The OCC and the FDIC have each issued proposed guidance, and the FRB has issued a written statement highlighting concerns with deposit advance loan products (‘the “Guidance”) (Available here is the OCC version of the Guidance, and available here is the FDIC version of the Guidance.) The Guidance reflects a report by the Consumer Financial Protection Bureau (“CFPB”) regarding the use of payday loans and deposit advances in which the CFPB concluded that the products present an elevated risk both to financial institutions and their customers. While none of the OCC, FDIC or FRB (collectively, the “Agencies”) has issued new rules for the offering of deposit advances, the Guidance defines this elevated risk as including both safety and soundness supervisory risks and litigation and reputational risks. The Guidance presents a two-sided message to banking organizations: on the one hand, it amounts to an unambiguous admonishment to financial institutions that offer deposit advance loans that such products must be monitored carefully, while on the other it encourages financial institutions to continue “to respond to customers’ small-dollar credit needs.” At the very least, institutions that offer deposit advance products should be aware of their increasing profile in the minds of regulators and the evolving legal and regulatory landscape.

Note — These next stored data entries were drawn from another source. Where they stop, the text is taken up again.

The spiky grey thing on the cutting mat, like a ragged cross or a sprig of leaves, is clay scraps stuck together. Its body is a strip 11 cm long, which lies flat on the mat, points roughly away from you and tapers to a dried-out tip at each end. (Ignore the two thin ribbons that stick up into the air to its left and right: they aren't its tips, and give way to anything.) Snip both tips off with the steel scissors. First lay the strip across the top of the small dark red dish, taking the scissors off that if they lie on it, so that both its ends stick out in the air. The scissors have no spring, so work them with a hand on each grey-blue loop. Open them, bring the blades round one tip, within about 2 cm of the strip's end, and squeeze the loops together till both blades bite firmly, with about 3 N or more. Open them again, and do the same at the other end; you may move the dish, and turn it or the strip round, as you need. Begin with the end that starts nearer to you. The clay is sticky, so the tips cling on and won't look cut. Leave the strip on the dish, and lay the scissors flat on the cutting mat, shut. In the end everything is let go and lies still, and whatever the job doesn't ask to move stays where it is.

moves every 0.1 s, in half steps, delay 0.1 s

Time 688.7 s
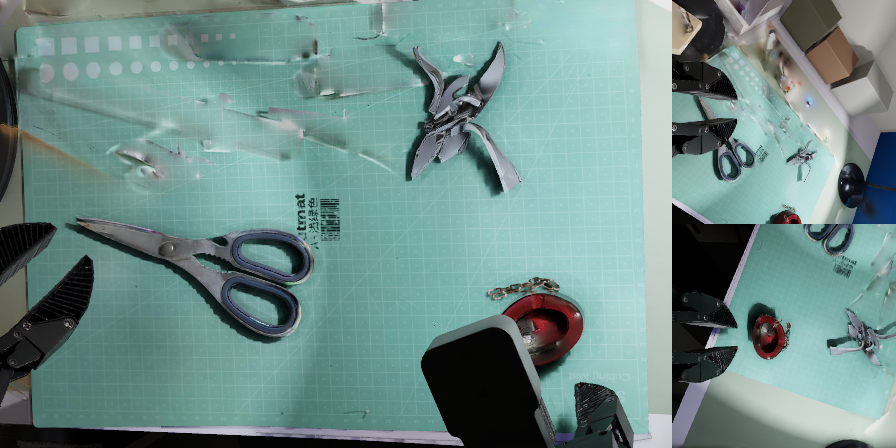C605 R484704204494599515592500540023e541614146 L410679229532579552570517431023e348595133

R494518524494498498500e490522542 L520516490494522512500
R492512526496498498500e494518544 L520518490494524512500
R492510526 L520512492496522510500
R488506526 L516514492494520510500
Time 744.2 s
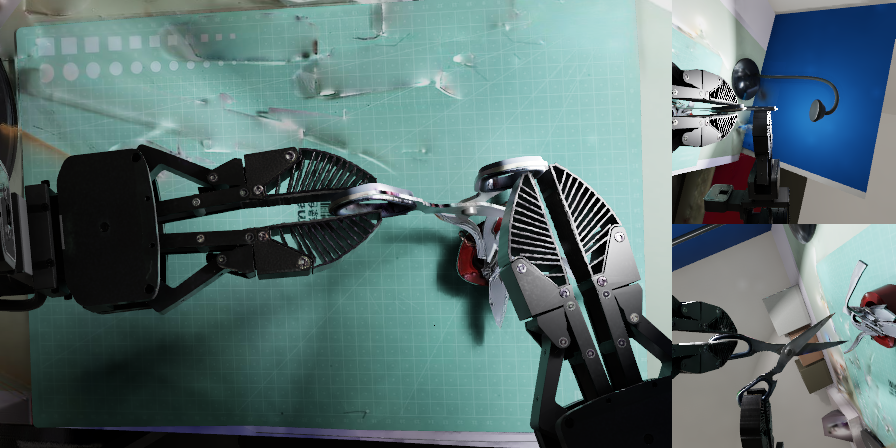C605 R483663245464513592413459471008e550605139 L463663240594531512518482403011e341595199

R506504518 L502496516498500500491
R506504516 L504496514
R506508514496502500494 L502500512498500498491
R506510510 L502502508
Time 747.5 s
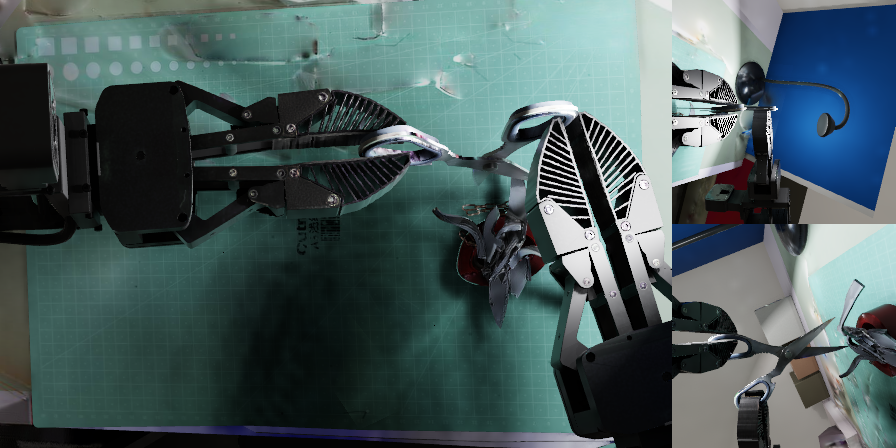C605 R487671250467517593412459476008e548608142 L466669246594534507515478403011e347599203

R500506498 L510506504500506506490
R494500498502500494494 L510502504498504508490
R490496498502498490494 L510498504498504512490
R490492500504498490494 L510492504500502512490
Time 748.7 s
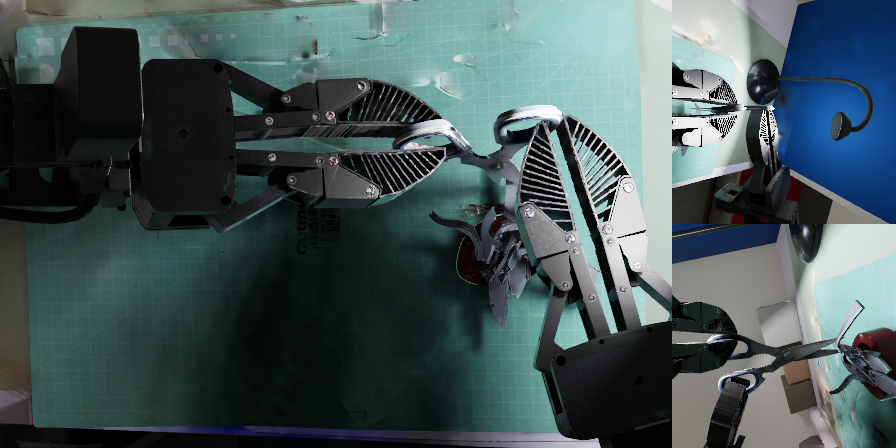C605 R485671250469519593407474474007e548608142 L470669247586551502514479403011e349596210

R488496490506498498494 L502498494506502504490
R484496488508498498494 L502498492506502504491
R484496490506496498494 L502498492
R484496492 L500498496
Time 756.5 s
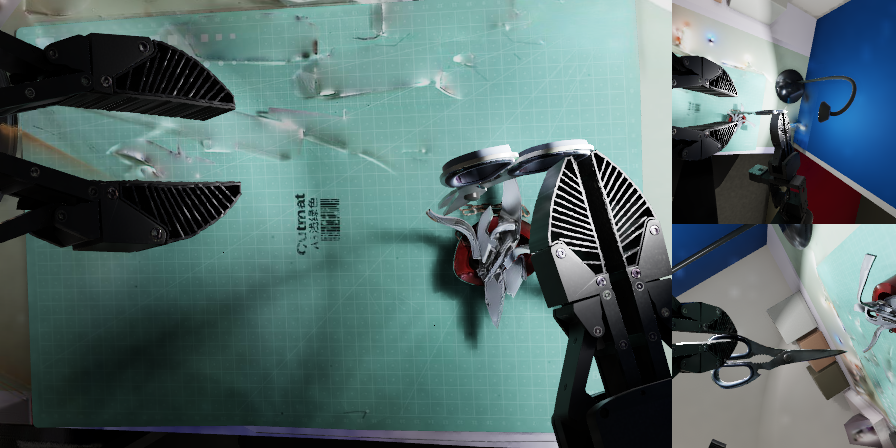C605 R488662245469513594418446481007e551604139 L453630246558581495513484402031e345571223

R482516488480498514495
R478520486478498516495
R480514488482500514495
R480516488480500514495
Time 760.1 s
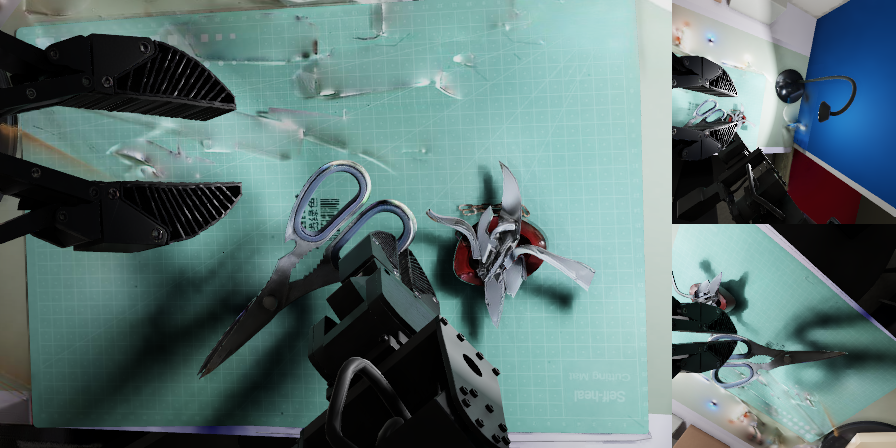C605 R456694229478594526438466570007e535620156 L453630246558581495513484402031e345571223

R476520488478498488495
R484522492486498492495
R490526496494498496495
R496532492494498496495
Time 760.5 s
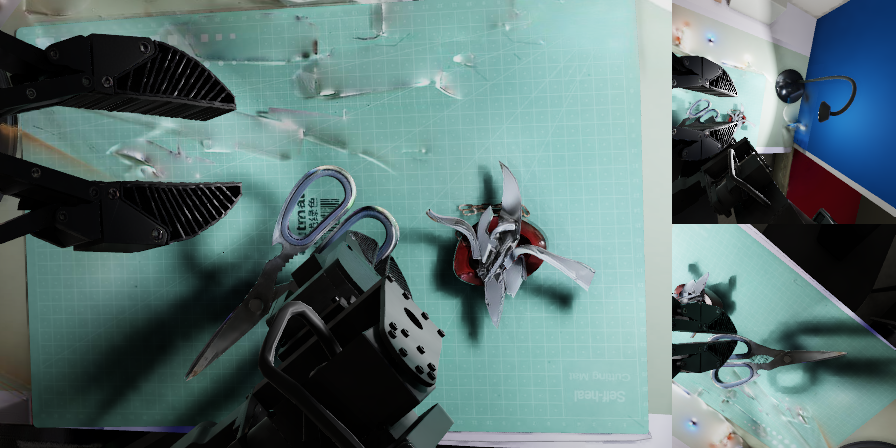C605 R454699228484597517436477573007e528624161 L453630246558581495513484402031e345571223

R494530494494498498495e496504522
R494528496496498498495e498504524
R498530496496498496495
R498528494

Deposit advances are a type of short-term, small dollar loan product offered to a bank’s existing customers whose deposit accounts reflect recurring direct deposits. The product permits a customer to take out a loan against future deposits, typically paychecks, which is then repaid automatically when the next direct deposit enters the account. Reflecting the findings of the CFPB’s report, the Agencies each note that, similar to payday loans, deposit advances bear a number of high-risk features, including high fees, very short, lump sum repayments often in advance of the customer’s other bills, and are routinely offered without due regard to the “fundamental and prudent banking practices” necessary to determine the customer’s ability to repay the loan while meeting other necessary financial obligations.
The Guidance suggests that deposit advance loan products may bring a greater potential for harm to consumers while also presenting institutions with elevated safety and soundness, legal compliance, and consumer protection risks. The Agencies identify several categories of risk:
Credit Risk. The Guidance concludes that borrowers who obtain deposit advance loans “may have cash flow difficulties” or “insufficient credit histories that limit other borrowing options.” The measure of credit risk posed by such borrowers is amplified by repeated or continuous provisions of credit to high-risk individuals. The OCC’s Guidance in particular notes that higher capital requirements will generally apply to loan portfolios that exhibit higher-risk characteristics, thereby potentially increasing the cost to an institution of offering deposit advance loans.
Legal Risk. Each of the Agencies identify increased risks of consumer class action litigation and regulatory enforcement actions associated with deposit advance lending products.
Third-Party Risk. The Agencies are aware that a number of institutions rely upon third-party service providers to administer deposit advance products. As with other aspects of their operations, financial institutions remain responsible and liable for compliance with all laws and regulations applicable to their activities, including those administered by third parties.
Consumer Protection. As noted above, the CFPB and the Agencies identify deposit advance loans as, potentially high-risk products for consumers, citing their high fee structure and preemptive means of collection directly from deposit accounts. Additionally, the Guidance notes that, despite their small-dollar size, deposit advance loans potentially remain subject to a broad spectrum of federal and state laws and regulations governing extensions of credit, including the Truth in Lending Act, the Electronic Fund Transfer Act, the Truth in Savings Act, the Equal Credit Opportunity Act, and others. The Guidance also specifically references the Federal Trade Commission Act’s prohibition on “unfair or deceptive acts.”
Despite these admonitions, the Guidance neither calls for an outright ban on deposit advance loans nor does it announce the promulgation of new rules to govern their issuance. Instead, the Guidance offers a number of specific recommendations intended to lessen the risks posed by deposit advance loans to consumers and institutions. Among the most significant of the recommendations, financial institutions are advised to:
- review account histories of frequent users of the deposit advance product to ensure that the relationship is of sufficient duration to verify the regularity of a customer’s direct deposits. The Agencies suggest six months as a minimum time period;
- mandate a “cooling off period” of at least one monthly statement cycle between deposit advances; and
- implement an ongoing review of credit eligibility on a customer-by-customer basis at least every six months.
The Agencies also announced that supervisory examinations will bring an increased focus on compliance with consumer protection laws and adherence to safe and sound banking practices in the administration of deposit advance products.
Comments on the OCC’s Guidance and on the FDIC’s Guidance are due by May 30, 2013.